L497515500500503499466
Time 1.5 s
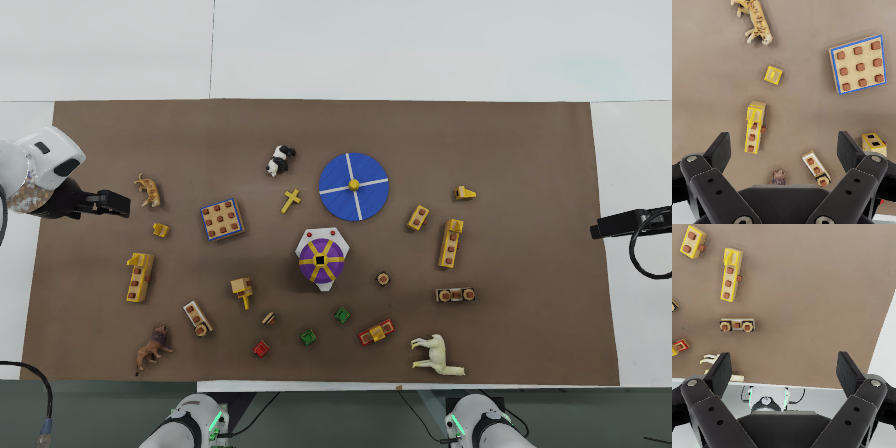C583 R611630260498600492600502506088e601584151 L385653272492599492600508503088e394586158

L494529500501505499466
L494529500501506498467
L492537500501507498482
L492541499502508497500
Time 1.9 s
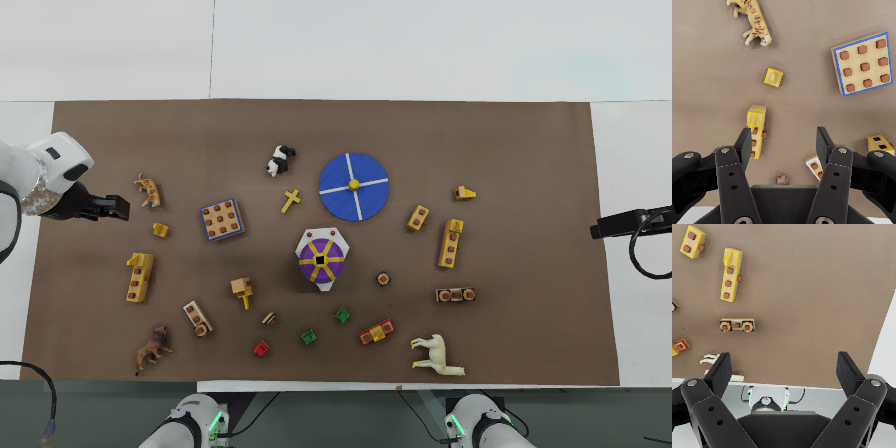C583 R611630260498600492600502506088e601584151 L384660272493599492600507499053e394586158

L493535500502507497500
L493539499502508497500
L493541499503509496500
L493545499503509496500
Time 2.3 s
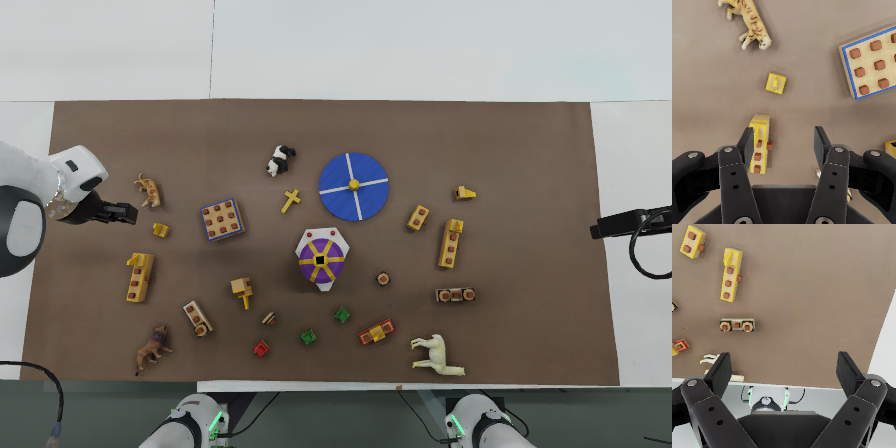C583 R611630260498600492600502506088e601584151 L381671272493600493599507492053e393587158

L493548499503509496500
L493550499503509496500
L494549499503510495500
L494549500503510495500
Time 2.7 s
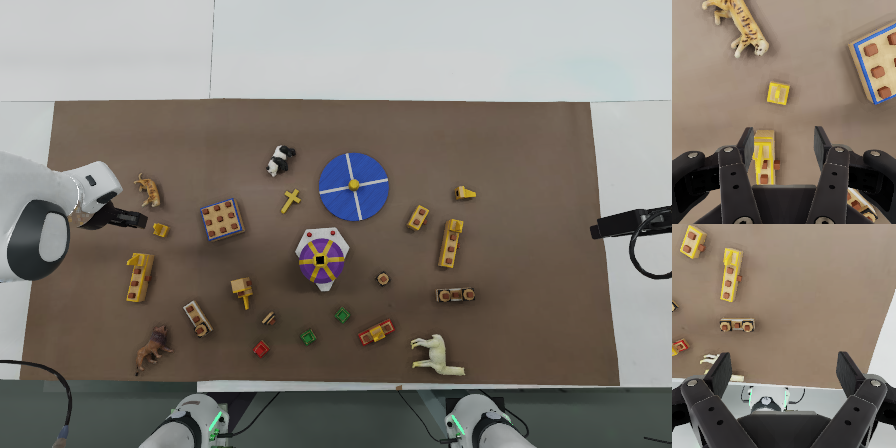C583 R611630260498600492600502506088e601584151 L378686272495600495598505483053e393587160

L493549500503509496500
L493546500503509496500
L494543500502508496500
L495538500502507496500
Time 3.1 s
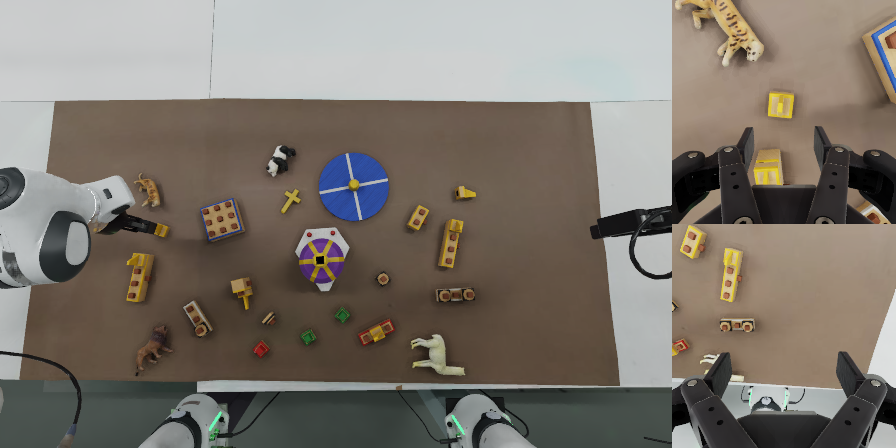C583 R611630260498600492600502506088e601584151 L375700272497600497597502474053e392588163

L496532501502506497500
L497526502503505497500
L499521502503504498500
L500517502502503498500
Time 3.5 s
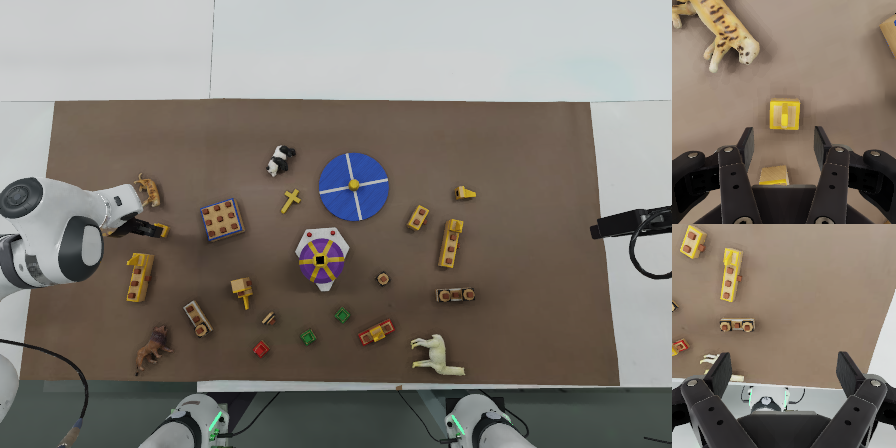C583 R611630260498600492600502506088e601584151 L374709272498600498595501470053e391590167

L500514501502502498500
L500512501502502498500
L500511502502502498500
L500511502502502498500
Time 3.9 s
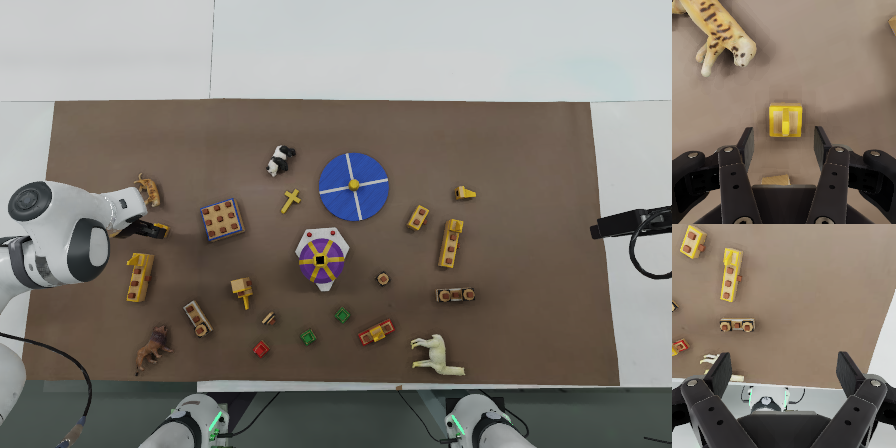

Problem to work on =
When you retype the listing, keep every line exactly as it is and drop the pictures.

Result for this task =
L497515500500503499466
Time 1.5 s
C583 R611630260498600492600502506088e601584151 L385653272492599492600508503088e394586158

L494529500501505499466
L494529500501506498467
L492537500501507498482
L492541499502508497500
Time 1.9 s
C583 R611630260498600492600502506088e601584151 L384660272493599492600507499053e394586158

L493535500502507497500
L493539499502508497500
L493541499503509496500
L493545499503509496500
Time 2.3 s
C583 R611630260498600492600502506088e601584151 L381671272493600493599507492053e393587158

L493548499503509496500
L493550499503509496500
L494549499503510495500
L494549500503510495500
Time 2.7 s
C583 R611630260498600492600502506088e601584151 L378686272495600495598505483053e393587160

L493549500503509496500
L493546500503509496500
L494543500502508496500
L495538500502507496500
Time 3.1 s
C583 R611630260498600492600502506088e601584151 L375700272497600497597502474053e392588163

L496532501502506497500
L497526502503505497500
L499521502503504498500
L500517502502503498500
Time 3.5 s
C583 R611630260498600492600502506088e601584151 L374709272498600498595501470053e391590167

L500514501502502498500
L500512501502502498500
L500511502502502498500
L500511502502502498500
Time 3.9 s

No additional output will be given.